Ketua Umum Serumpun Bahtera Rakyat (SEBAR), Muthawally Al Zaiban, menilai kasus ini bukan sekadar persoalan administrasi, tetapi menyangkut integritas pengelolaan dana publik.

“Masjid sebagai tempat ibadah berani dipermainkan. Jika dibiarkan, kepercayaan publik terhadap dewan, aparat penegak hukum, bahkan pemerintah daerah akan menipis. Ini berbahaya karena bisa melahirkan generasi apatis,” tegas Muthawally, Jumat (22/8/2025).

Diketahui, proyek pagar, pintu, jalan, dan teralis besi masjid tersebut tidak selesai. Mantan Ketua Panitia Pembangunan Masjid, H. Azwar Haidir, menyebutkan dana hibah itu berasal dari pokir salah satu anggota DPRD Sambas berinisial MZF, yang pengerjaannya dilaporkan dikelola oleh BY. Namun hingga kini, pintu dan teralis besi yang dijanjikan tidak pernah terwujud.

SEBAR menegaskan siap mengawal kasus ini dan menjadi fasilitator untuk mendorong mediasi serta penyelesaian secara terbuka.

Mahasiswa Soroti Aspek Hukum

Sementara itu, Ketua Umum Dewan Eksekutif Mahasiswa Hukum Sambas, Luffi Ariadi, menilai kasus ini dapat masuk ranah hukum pidana korupsi.

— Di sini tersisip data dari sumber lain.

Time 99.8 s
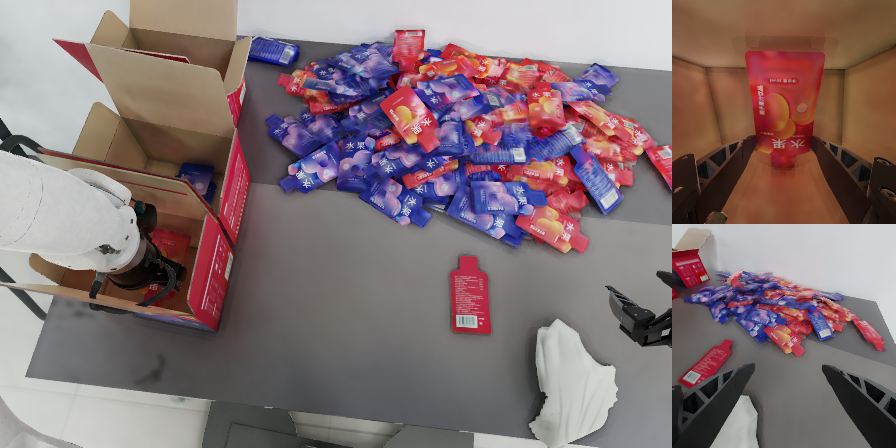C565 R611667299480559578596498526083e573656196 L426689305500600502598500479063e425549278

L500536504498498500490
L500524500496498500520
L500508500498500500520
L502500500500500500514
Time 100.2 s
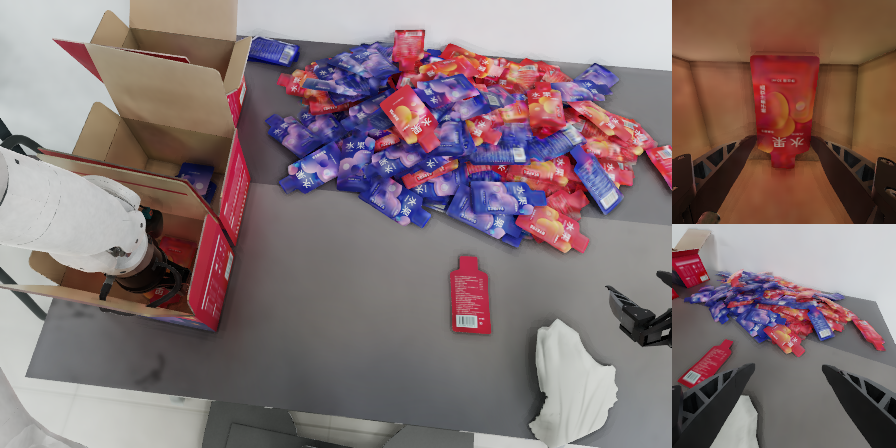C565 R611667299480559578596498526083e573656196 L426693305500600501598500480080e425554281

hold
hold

“UU Tipikor jelas menyebutkan, setiap orang yang secara melawan hukum memperkaya diri atau orang lain dan merugikan keuangan negara dapat dipidana. Keterlambatan atau ketidaklengkapan SPJ yang ditemukan BPK harus dipandang sebagai indikasi awal kerugian negara dan wajib ditindaklanjuti,” ujarnya.

Menurut Luffi, Pasal 2 ayat (1) dan Pasal 3 UU No. 31 Tahun 1999 jo. UU No. 20 Tahun 2001 menjadi dasar kuat untuk proses hukum terhadap dugaan penyalahgunaan hibah tersebut.